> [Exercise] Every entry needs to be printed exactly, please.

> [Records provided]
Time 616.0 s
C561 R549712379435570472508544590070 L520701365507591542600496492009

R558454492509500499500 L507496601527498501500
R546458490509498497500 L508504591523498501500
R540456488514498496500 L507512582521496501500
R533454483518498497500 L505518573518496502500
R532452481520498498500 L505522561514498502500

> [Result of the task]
Time 616.0 s
C561 R549712379435570472508544590070 L520701365507591542600496492009

R558454492509500499500 L507496601527498501500
R546458490509498497500 L508504591523498501500
R540456488514498496500 L507512582521496501500
R533454483518498497500 L505518573518496502500
R532452481520498498500 L505522561514498502500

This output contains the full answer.